The new analyzes show that countries with lower analytical testing coverage, which tend to be low- or middle-income countries, are more likely to report significantly higher rates of antibacterial resistance for most “germ-drug” combinations. , which (in part) can be attributed to the fact that in many low- and middle-income countries there are only a few referral hospitals reporting data to GLASS. These hospitals usually care for the sickest patients, who may have received prior antibiotic treatment.

By way of example, it should be noted that the global average level of antibiotic resistance in E. Coli and in methicillin-resistant Staphylococcus aureus (the two microorganisms used as indicators in this regard in the Sustainable Development Goals) was 42%, respectively. and 35%. But when considering only the countries with high coverage of analytical tests, the levels obtained were much lower: 11% and 6.8% lower, respectively.

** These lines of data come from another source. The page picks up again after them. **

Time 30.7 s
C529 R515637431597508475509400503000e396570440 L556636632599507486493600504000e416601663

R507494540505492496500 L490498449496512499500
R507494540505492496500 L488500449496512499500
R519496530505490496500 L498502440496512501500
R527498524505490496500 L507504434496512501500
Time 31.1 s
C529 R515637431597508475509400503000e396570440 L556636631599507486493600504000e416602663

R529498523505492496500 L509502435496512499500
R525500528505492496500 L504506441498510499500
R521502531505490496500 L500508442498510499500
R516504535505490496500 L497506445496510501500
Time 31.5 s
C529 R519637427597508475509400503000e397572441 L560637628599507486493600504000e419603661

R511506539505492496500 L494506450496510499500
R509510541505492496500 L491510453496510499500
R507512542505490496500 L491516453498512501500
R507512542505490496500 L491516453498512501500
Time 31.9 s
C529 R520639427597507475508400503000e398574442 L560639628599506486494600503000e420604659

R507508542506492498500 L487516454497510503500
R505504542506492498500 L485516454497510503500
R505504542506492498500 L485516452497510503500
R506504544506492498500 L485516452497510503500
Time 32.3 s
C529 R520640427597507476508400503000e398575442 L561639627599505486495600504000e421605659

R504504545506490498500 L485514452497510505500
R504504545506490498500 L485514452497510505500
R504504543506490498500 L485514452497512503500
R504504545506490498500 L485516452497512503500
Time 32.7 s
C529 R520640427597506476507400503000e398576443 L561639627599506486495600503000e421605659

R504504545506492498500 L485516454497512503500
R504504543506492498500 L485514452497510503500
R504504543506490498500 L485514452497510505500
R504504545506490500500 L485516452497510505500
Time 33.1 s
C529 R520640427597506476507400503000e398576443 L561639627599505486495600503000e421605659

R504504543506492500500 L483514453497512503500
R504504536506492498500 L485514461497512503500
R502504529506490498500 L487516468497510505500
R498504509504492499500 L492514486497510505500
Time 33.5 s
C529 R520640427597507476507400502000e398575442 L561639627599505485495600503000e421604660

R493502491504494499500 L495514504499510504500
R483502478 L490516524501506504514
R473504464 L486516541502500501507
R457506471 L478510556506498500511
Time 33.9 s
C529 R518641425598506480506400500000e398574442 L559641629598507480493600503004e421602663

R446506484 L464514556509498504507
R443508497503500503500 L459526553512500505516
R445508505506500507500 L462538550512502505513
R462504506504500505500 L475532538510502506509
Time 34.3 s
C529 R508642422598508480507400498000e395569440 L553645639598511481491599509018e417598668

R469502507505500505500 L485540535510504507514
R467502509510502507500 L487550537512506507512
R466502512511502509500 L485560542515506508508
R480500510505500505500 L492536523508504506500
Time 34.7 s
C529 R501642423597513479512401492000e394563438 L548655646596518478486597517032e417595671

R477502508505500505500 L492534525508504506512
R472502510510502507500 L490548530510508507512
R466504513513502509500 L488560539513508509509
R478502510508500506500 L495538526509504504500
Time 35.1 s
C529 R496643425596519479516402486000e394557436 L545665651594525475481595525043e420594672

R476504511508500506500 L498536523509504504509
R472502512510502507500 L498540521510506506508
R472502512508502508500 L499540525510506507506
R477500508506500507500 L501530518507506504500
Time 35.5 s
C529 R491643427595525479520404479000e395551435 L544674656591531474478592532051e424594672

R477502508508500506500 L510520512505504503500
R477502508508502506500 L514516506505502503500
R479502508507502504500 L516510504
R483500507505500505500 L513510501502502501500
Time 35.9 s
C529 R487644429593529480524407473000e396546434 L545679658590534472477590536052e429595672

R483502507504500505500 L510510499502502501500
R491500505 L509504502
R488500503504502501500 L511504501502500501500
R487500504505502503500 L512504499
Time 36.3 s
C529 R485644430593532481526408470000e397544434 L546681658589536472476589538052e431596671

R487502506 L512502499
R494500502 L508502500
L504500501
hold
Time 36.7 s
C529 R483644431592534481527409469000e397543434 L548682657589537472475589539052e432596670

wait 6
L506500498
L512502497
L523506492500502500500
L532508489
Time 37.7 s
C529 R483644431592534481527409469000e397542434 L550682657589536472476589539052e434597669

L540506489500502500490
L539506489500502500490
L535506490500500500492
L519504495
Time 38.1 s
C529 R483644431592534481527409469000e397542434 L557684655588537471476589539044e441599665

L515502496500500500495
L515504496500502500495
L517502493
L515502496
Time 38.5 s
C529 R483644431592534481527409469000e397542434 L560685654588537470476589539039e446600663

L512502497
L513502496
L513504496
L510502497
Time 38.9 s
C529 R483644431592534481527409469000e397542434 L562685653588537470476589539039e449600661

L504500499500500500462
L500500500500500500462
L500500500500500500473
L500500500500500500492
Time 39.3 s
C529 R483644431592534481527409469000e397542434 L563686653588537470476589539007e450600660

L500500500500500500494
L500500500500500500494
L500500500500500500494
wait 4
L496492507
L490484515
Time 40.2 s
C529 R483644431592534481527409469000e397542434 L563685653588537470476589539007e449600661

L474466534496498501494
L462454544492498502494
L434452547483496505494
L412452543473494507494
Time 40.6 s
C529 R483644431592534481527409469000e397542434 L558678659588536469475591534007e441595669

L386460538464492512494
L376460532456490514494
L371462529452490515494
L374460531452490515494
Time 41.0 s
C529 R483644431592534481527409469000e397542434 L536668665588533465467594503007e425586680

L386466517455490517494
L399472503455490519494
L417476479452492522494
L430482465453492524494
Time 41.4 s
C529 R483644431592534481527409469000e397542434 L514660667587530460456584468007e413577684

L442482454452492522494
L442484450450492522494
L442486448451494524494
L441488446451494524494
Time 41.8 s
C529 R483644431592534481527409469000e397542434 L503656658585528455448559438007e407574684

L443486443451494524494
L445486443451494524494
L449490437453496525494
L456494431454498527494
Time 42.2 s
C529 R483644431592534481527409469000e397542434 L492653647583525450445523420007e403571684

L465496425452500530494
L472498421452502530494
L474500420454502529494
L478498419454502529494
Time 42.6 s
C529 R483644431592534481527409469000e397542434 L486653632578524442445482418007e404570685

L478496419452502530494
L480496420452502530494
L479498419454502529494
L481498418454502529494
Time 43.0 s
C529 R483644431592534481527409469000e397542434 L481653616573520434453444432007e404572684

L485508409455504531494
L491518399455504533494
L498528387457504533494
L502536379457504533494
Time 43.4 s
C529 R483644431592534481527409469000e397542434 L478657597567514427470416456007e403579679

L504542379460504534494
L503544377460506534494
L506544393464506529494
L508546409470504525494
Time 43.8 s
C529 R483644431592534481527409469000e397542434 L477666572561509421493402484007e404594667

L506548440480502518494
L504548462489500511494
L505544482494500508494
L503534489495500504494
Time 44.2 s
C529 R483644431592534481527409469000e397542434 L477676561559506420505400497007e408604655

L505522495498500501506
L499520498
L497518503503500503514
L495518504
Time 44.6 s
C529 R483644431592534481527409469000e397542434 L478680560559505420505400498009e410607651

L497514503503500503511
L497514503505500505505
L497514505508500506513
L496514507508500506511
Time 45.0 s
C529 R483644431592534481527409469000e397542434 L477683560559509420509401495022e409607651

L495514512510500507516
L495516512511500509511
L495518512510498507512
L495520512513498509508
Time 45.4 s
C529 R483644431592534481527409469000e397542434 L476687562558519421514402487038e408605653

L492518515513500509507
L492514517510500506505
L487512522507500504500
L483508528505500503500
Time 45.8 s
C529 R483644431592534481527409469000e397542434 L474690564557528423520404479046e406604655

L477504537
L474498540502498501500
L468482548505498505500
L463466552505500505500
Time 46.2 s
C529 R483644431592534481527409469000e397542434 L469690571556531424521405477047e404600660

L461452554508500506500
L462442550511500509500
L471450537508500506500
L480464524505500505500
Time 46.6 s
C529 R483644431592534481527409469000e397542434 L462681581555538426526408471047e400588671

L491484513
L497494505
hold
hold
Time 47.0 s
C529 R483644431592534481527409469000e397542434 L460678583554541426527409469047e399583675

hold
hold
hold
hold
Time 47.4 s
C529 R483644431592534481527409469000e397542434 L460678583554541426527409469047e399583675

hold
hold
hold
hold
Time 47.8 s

With regard to human consumption of antimicrobials, 65% of the 27 reporting countries had met the WHO target of at least 60% of the antimicrobials consumed being from the “Access” group of antibiotics, i.e. those which, according to the WHO AWaRE classification, are effective against a wide spectrum of common infections and carry a relatively low risk of developing resistance.

Due to insufficient coverage of analytical tests and low laboratory capacity, especially in low- and middle-income countries, it remains difficult to interpret antimicrobial resistance rates. To fill this critical gap, WHO will follow a two-pronged line of work: in the short term, collect evidence through surveys; in the long term, build capacity for systematic surveillance. This will result, on the one hand, in the implementation of nationally representative surveys on the prevalence of antimicrobial resistance, in order to generate a collection of reference data and trend data on the subject that serve to formulate policies and closely monitor interventions and, on the other hand, an increase, at all levels of the health system, in the number of quality-assured laboratories that report representative data on antimicrobial resistance.

To cope with the increasing course of antimicrobial resistance, countries need to make every effort, at a high level, to enhance their surveillance capacity and provide quality-assured data, knowing that it is also the responsibility of all individuals and communities to act. The next phase of GLASS, by enhancing the collection of standardized and quality data on antimicrobial resistance and the consumption of these drugs, will build the foundation for effective and scientifically sound action to tackle the emergence and spread of antimicrobial resistance and protect the use of medicines antimicrobials for future generations.